Full-time - Mid Level
New Haven, CT
Ambulatory Health Care Services

About the position

Fair Haven Community Health Care (FHCHC) is a forward-thinking, dynamic, and exciting community health center that provides care for multiple generations at nearly 140,000 office visits in 19 locations. Overseen by a Board of Directors, the majority of whom are patients themselves, we are proud to offer a wide range of primary and specialty care services, as well as evidence-based patient programs to educate patients in healthy lifestyle choices. As we grow and are able to bring high-quality health care to more areas that need access, we continue to put our patients first in everything we do. The mission of FHCHC is to improve the health and social well-being of the communities we serve through equitable, high quality, patient-centered care that is culturally responsive. For over 50 years, we have been a health care leader in our community focused on providing excellent, affordable primary care to all patients, regardless of insurance status or ability to pay. Fair Haven is proud to have a diverse and motivated team of professionals who are constantly seeking ways to enhance and improve the health and well-being of all patients. We believe that everyone should have access to high-quality medical and dental care, regardless of ability to pay. The Medical Billing Accounts Receivable Supervisor will be responsible for minimizing receivables while maximizing revenues on a collections-focused team. This position reports to the Sr.

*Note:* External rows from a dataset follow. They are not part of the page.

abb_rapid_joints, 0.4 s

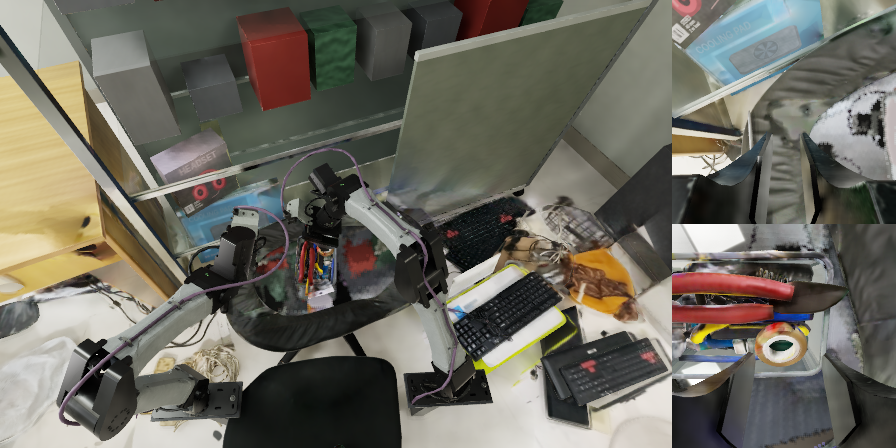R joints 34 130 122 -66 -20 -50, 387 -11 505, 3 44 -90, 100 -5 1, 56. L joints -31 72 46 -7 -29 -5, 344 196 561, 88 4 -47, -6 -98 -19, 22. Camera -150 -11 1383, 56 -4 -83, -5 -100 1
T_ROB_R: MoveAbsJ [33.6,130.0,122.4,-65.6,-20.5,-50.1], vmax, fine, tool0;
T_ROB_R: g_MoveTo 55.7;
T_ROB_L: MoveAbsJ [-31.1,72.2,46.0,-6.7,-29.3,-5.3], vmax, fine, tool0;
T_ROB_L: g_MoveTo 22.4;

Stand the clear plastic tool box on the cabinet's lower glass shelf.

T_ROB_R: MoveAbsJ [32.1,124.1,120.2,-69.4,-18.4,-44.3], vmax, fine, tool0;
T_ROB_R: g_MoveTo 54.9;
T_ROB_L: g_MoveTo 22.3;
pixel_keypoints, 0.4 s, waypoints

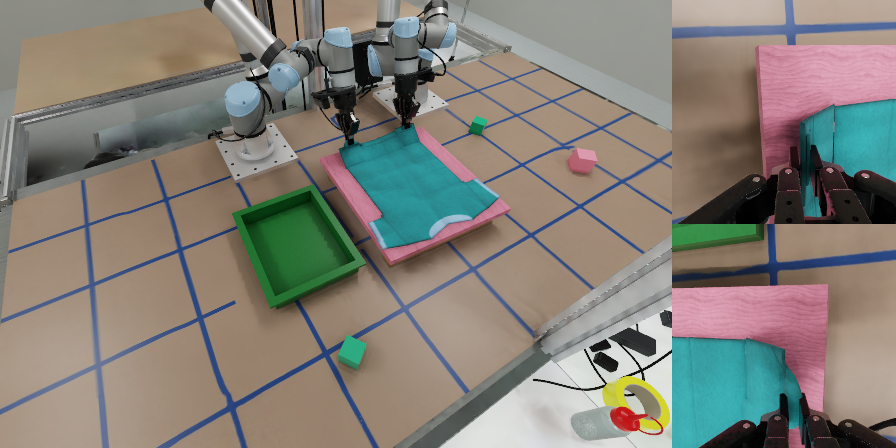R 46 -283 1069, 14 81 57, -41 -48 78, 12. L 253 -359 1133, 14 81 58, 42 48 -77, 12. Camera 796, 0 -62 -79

Director of Clinical Operations and focuses on building direct communication and collaborative relationships with insurance companies and patients. The supervisor demonstrates a service orientation which consistently aims at exceeding client expectations and contributes positively to the greater working environment. The successful candidate will direct and manage the daily operation of the Medical Billing Specialist team to ensure the posting and collections of all billable encounters are completed in an accurate and timely manner. The supervisor will facilitate all processes, policies, and procedures and be responsible for overall team motivation and effectiveness.

Responsibilities

  • Direct and manage the daily operation of the Medical Billing Specialist team.
  • Ensure the posting and collections of all billable encounters are completed accurately and timely.
  • Manage transitions to changing billing environments through each payor source including Medicaid, Medicare, Commercial, and Private Pay.
  • Ensure that current fee schedules and billing manuals are being used for all payers billed while adhering to all organizational billing policies and procedures.
  • Develop monitoring and tracking systems for billing and provide detailed bi-weekly reports.
  • Oversee monthly audits for departmental efficiency and accuracy related to payment and collections accuracy and integrity.
  • Monitor aged accounts bi-monthly and work with staff to address oversights or problems within payers.
  • Ensure staff follow the process to work unpaid claims and manage backlogs promptly.
  • Review established accounts for bad debt write off.
  • Maintain EHR super user status and participate in user groups, upgrades, and staff training as needed.
  • Ensure patient confidentiality and provide patients with needed information as requested.
  • Hire new billing staff as necessary and complete performance evaluations as required by FHCHC policy.
  • Develop and maintain training processes and written guides for both new hires and existing staff.
  • Assist in reviewing updates to FHCHC Billing Policies bi-annually and as necessary.
  • Participate in team meetings.

Requirements

  • High School Diploma and/or GED equivalent required.
  • Associates Degree preferred.
  • Minimum of three (3) years of directly related healthcare experience required, particularly in a professional billing environment.
  • Minimum of one (1) year supervisory experience preferred.
  • Solid knowledge of medical terminology, medical billing, A/R systems, ICD-9 and CPT coding, HCPCS and payer registration and verification processes required.
  • Strong communication and leadership skills required.
  • Knowledge and proven experience in non-profit Federally Qualified Health Centers is strongly preferred.

Nice-to-haves

  • Experience with electronic health records (EHR) systems.
  • Familiarity with healthcare compliance regulations.
  • Ability to work in a fast-paced environment.